PyQt5,点击菜单并打开新窗口

时间:2017-08-15 08:10:47

标签: python qt pyqt pyqt5 qt-designer

我使用Qt设计器创建了两个不同的窗口,input_window.ui和help_window.ui。这是用于显示输入窗口的python脚本。在输入窗口中,有一个菜单栏(“关于>>帮助”)。单击“帮助”时如何弹出help_window?

  

这是 init .py

import sys
from input_window import Ui_MainWindow
from PyQt5.QtWidgets import QMainWindow, QApplication
from help_window import Ui_Help



class MainWindow(QMainWindow, Ui_MainWindow):
    def __init__(self, parent=None):
        super(MainWindow, self).__init__(parent)
        self.setupUi(self)
        self.Pophelp.triggered.connect(self.Ui_Help)

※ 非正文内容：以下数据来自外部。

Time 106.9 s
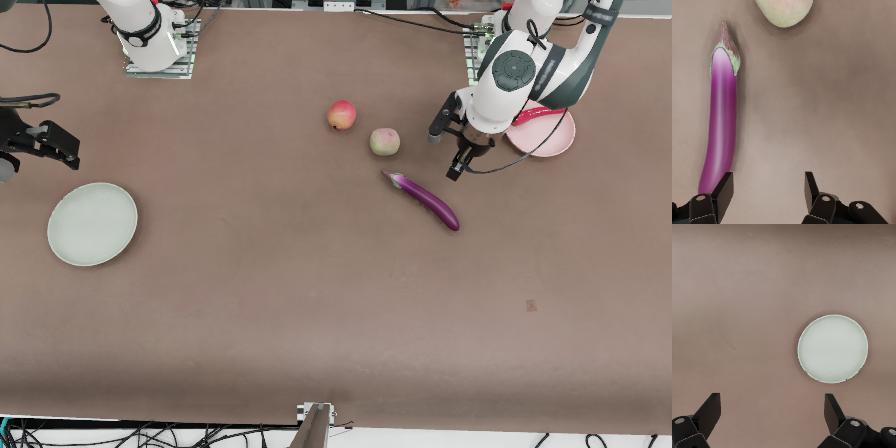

    def help_window(self):
        self.window=Ui_Help()
        self.window.show()

if __name__ == "__main__":
    app = QApplication(sys.argv)
    window = MainWindow()
    window.show()
    sys.exit(app.exec_())

以下是Ui_Help的代码

from PyQt5 import QtCore, QtGui, QtWidgets

class Ui_Help(object):
    def setupUi(self, Help):
        Help.setObjectName("Help")
        Help.resize(251, 99)
        icon = QtGui.QIcon()
        icon.addPixmap(QtGui.QPixmap("logo.png"), QtGui.QIcon.Normal, QtGui.QIcon.Off)
        Help.setWindowIcon(icon)
        self.gridLayoutWidget = QtWidgets.QWidget(Help)
        self.gridLayoutWidget.setGeometry(QtCore.QRect(9, 9, 231, 81))
        self.gridLayoutWidget.setObjectName("gridLayoutWidget")
        self.gridLayout = QtWidgets.QGridLayout(self.gridLayoutWidget)
        self.gridLayout.setContentsMargins(0, 0, 0, 0)
        self.gridLayout.setObjectName("gridLayout")
        self.plainTextEdit = QtWidgets.QPlainTextEdit(self.gridLayoutWidget)
        font = QtGui.QFont()
        font.setFamily("Times New Roman")
        font.setPointSize(10)
        font.setBold(True)
        font.setWeight(75)
        self.plainTextEdit.setFont(font)
        self.plainTextEdit.setFrameShape(QtWidgets.QFrame.WinPanel)
        self.plainTextEdit.setFrameShadow(QtWidgets.QFrame.Sunken)
        self.plainTextEdit.setLineWidth(1)
        self.plainTextEdit.setSizeAdjustPolicy(QtWidgets.QAbstractScrollArea.AdjustIgnored)
        self.plainTextEdit.setReadOnly(True)
        self.plainTextEdit.setObjectName("plainTextEdit")
        self.gridLayout.addWidget(self.plainTextEdit, 0, 0, 1, 1)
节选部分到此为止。